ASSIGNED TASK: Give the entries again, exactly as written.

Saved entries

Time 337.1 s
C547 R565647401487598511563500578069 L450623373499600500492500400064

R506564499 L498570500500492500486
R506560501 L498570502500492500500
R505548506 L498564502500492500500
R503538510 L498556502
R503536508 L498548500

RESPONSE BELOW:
Time 337.1 s
C547 R565647401487598511563500578069 L450623373499600500492500400064

R506564499 L498570500500492500486
R506560501 L498570502500492500500
R505548506 L498564502500492500500
R503538510 L498556502
R503536508 L498548500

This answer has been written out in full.